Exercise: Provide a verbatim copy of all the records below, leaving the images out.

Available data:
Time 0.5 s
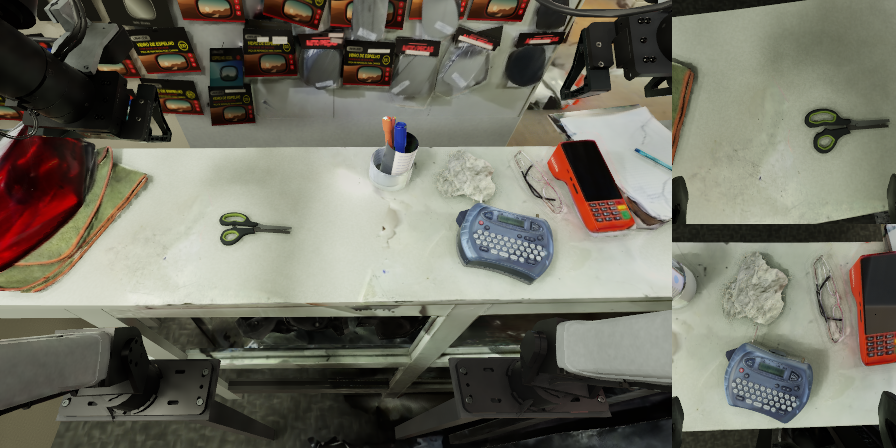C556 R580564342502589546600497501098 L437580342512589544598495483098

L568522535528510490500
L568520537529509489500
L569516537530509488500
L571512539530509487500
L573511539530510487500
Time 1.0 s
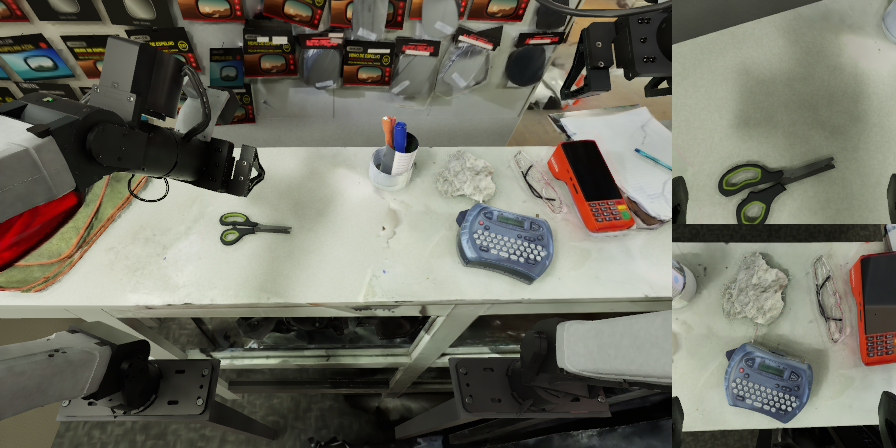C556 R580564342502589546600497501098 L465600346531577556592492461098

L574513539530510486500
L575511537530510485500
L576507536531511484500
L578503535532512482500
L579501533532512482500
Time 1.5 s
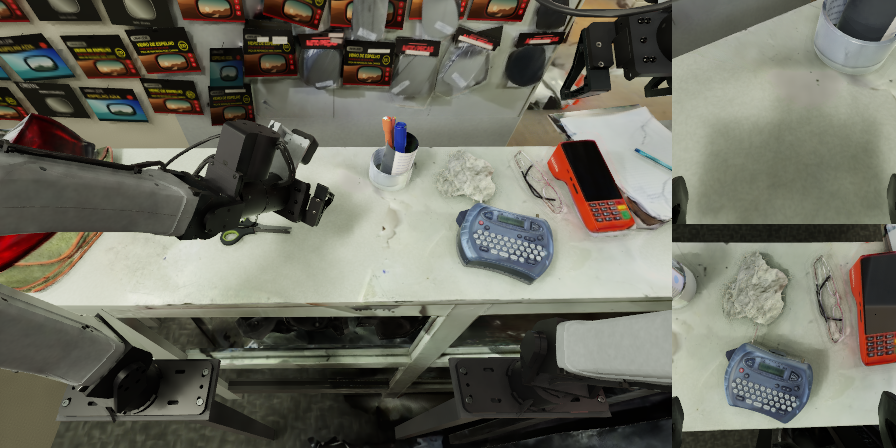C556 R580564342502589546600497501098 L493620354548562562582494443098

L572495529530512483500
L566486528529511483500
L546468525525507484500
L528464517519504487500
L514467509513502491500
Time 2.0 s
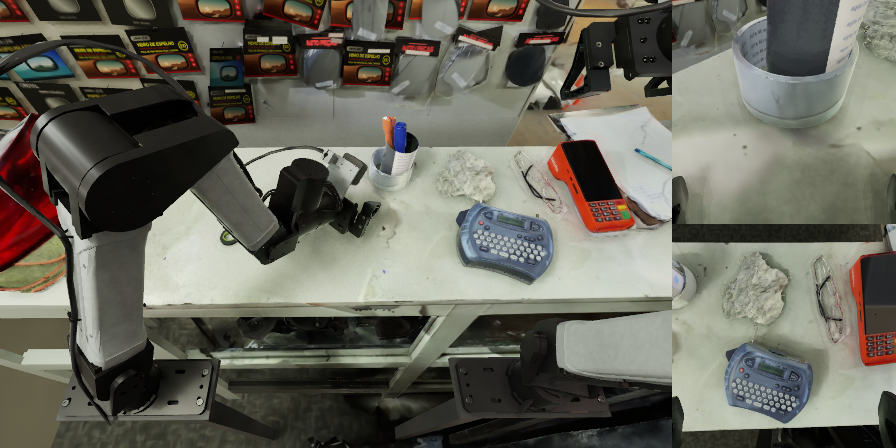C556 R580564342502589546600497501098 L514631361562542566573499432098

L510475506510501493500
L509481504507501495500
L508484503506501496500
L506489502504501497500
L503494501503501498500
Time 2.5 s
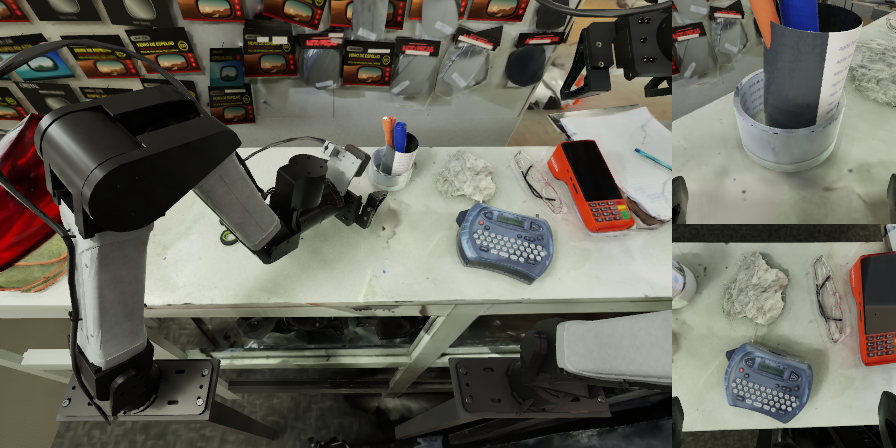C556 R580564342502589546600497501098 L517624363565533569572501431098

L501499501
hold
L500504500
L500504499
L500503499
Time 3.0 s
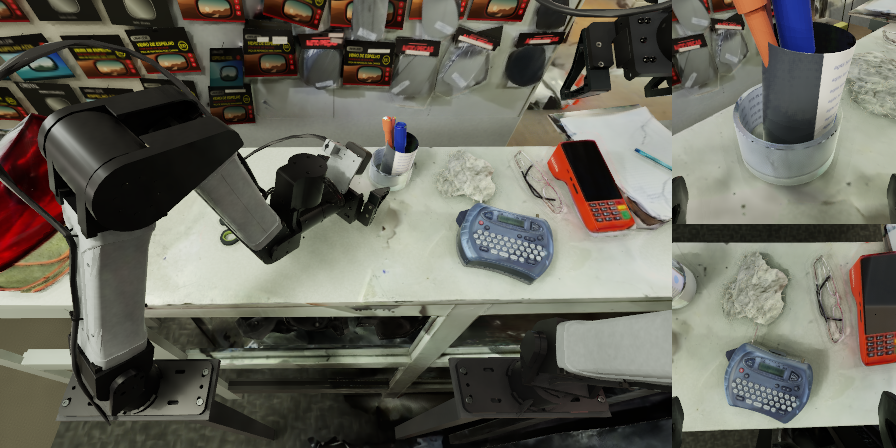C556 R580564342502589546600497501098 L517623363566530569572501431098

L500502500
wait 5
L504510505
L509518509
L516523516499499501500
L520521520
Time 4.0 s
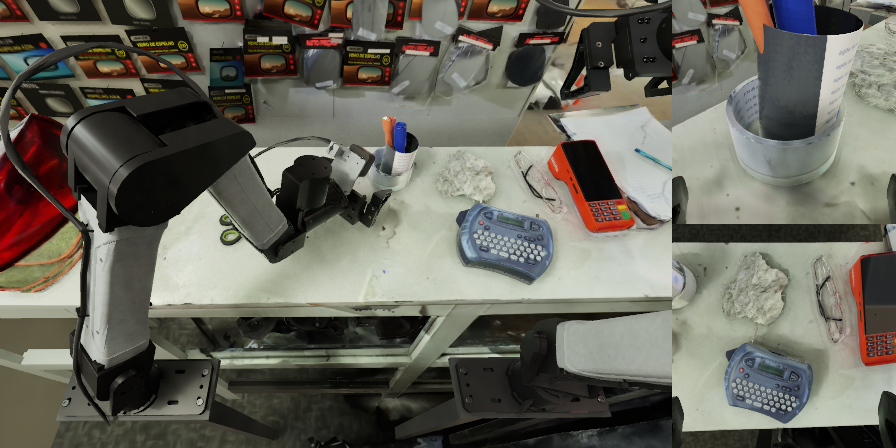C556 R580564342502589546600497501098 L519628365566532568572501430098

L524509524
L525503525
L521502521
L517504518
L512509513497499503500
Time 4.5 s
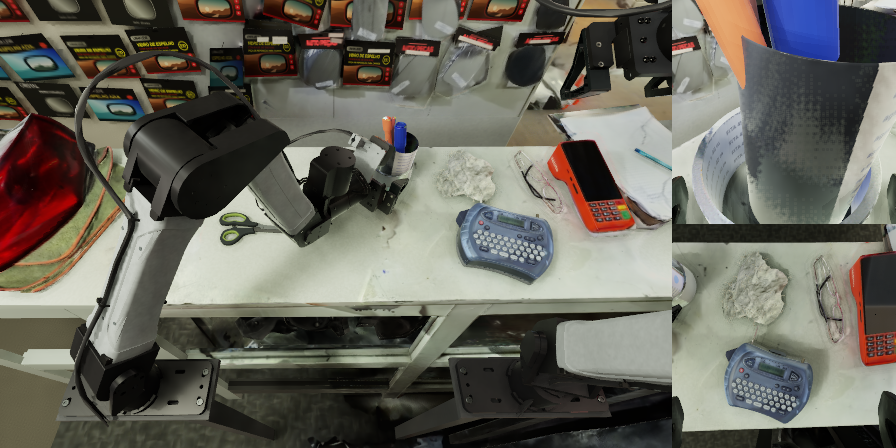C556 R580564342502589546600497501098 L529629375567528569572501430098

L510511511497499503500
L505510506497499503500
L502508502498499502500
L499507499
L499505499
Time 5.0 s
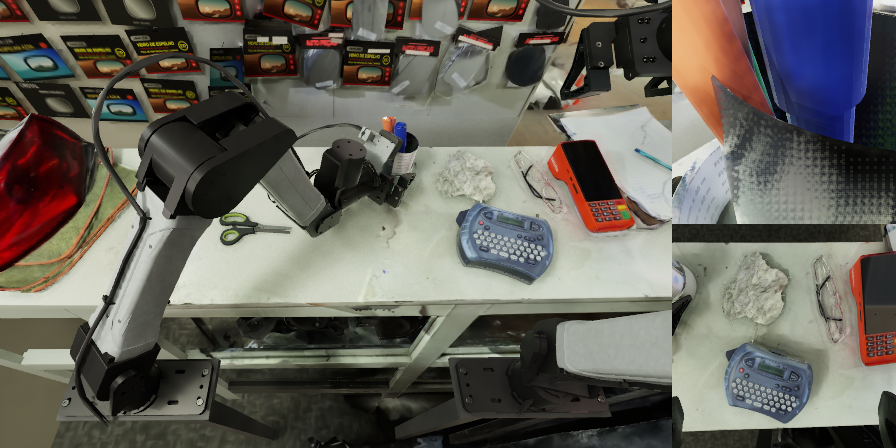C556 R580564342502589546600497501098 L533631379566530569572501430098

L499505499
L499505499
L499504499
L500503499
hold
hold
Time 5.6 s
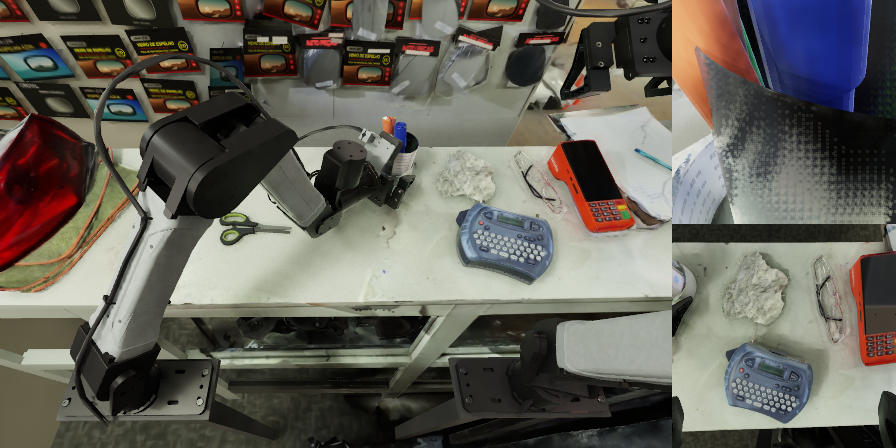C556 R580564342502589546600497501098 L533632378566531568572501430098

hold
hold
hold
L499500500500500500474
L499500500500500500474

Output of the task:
Time 0.5 s
C556 R580564342502589546600497501098 L437580342512589544598495483098

L568522535528510490500
L568520537529509489500
L569516537530509488500
L571512539530509487500
L573511539530510487500
Time 1.0 s
C556 R580564342502589546600497501098 L465600346531577556592492461098

L574513539530510486500
L575511537530510485500
L576507536531511484500
L578503535532512482500
L579501533532512482500
Time 1.5 s
C556 R580564342502589546600497501098 L493620354548562562582494443098

L572495529530512483500
L566486528529511483500
L546468525525507484500
L528464517519504487500
L514467509513502491500
Time 2.0 s
C556 R580564342502589546600497501098 L514631361562542566573499432098

L510475506510501493500
L509481504507501495500
L508484503506501496500
L506489502504501497500
L503494501503501498500
Time 2.5 s
C556 R580564342502589546600497501098 L517624363565533569572501431098

L501499501
hold
L500504500
L500504499
L500503499
Time 3.0 s
C556 R580564342502589546600497501098 L517623363566530569572501431098

L500502500
wait 5
L504510505
L509518509
L516523516499499501500
L520521520
Time 4.0 s
C556 R580564342502589546600497501098 L519628365566532568572501430098

L524509524
L525503525
L521502521
L517504518
L512509513497499503500
Time 4.5 s
C556 R580564342502589546600497501098 L529629375567528569572501430098

L510511511497499503500
L505510506497499503500
L502508502498499502500
L499507499
L499505499
Time 5.0 s
C556 R580564342502589546600497501098 L533631379566530569572501430098

L499505499
L499505499
L499504499
L500503499
hold
hold
Time 5.6 s
C556 R580564342502589546600497501098 L533632378566531568572501430098

hold
hold
hold
L499500500500500500474
L499500500500500500474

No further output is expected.